Welcome to our forum. A Message To Our New and Prospective Members . Check out our Forum Rules. Lets keep this forum an enjoyable place to visit.
Private messaging is working again.








Member

I bought a new violin (not fiddlerman) recently and when I took off the chinrest to put on another the finish came off with the cork on the top. Being new to violins I was pissed and contacted the maker who told me that is normal in a good violin. Is this true? I can't imagine having a nice expensive violin do this. Here is a pic

Regulars


Member


Honorary advisor
Regulars
joejitsumd said
It's a Kennedy Violins Anton Gerard. I believe the finish is actually pulled off rather than the cork veins stuck to it. I didn't expect this in a $1000 instrument.
I have read at least one review of a Kennedy violin that had varnish come off when the chin rest was remove.
My guess is that Kennedy does not wait for the varnish to dry completely before they slap on the chin rest and fittings.
It is one of the reasons I passed over buying a Kennedy violin, even though they are based in my own state.
MACJR

I did not mean that part of the cork would be on the violin.
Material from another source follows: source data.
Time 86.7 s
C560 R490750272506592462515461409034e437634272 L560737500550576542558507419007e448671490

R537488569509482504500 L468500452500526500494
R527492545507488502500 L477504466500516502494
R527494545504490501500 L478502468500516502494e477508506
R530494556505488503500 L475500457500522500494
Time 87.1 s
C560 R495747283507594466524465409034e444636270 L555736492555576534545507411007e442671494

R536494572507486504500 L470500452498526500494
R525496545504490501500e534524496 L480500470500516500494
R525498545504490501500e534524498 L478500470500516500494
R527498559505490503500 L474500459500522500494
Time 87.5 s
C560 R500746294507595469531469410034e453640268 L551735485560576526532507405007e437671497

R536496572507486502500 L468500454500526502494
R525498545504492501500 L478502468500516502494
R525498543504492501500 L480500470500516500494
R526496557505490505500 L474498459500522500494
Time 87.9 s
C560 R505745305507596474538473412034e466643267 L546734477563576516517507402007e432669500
I meant that the chemical adhesive was affecting the varnish, kind of like off-gassing.
Here's the bottom line: can you get past this? Sometimes a thing happens on violins and it just eats away at you until you make a change. Sometimes you can say to yourself, hey its no big deal. If your new chin rest covers this, then you won't see it everyday and it may not bug you too much. If though its going to eat at you, then take care of it now while you still have the ability. And then buy from Fiddlerman.

Member

MrYikes said
I did not mean that part of the cork would be on the violin. I meant that the chemical adhesive was affecting the varnish, kind of like off-gassing.
Here's the bottom line: can you get past this? Sometimes a thing happens on violins and it just eats away at you until you make a change. Sometimes you can say to yourself, hey its no big deal. If your new chin rest covers this, then you won't see it everyday and it may not bug you too much. If though its going to eat at you, then take care of it now while you still have the ability. And then buy from Fiddlerman.
I couldn't get over it. I have a fiddlerman master on the way.

New member

I found your post because I had the same exact problem. I was searching to see if this was normal when removing a chin rest. I saw your picture and though it looked just like mine, reading through your post I realized that you have the exact same violin as me. The Anton Gerard from Kennedy violins.
I had flaking on the finish as soon as I bought my violin and when I asked them about it they brushed me off and said it was "normal". Then yesterday I tried to swap out the chin rest with a hypoallergenic one because of a rash I had been getting. As soon as I removed the old one it looked like it was glued on or something and had ripped the finish off. It looked just like yours or maybe slightly worse.
I went to a different luthier at a different music store and they said for $1000 bucks they would take it back to Kennedy and see what they could do because it looked like they had put the chinrest on before the finish had dried.
When I went back in to Kennedy Violins they tried to play it off as normal and not a big deal. But for $1000 this does not feel acceptable even if it is still a "student" level violin. Eventually the agreed to take it and they are going to try and fix it. But I have been very disappointed with the quality of that violin and their customer service. Will never buy one from them again.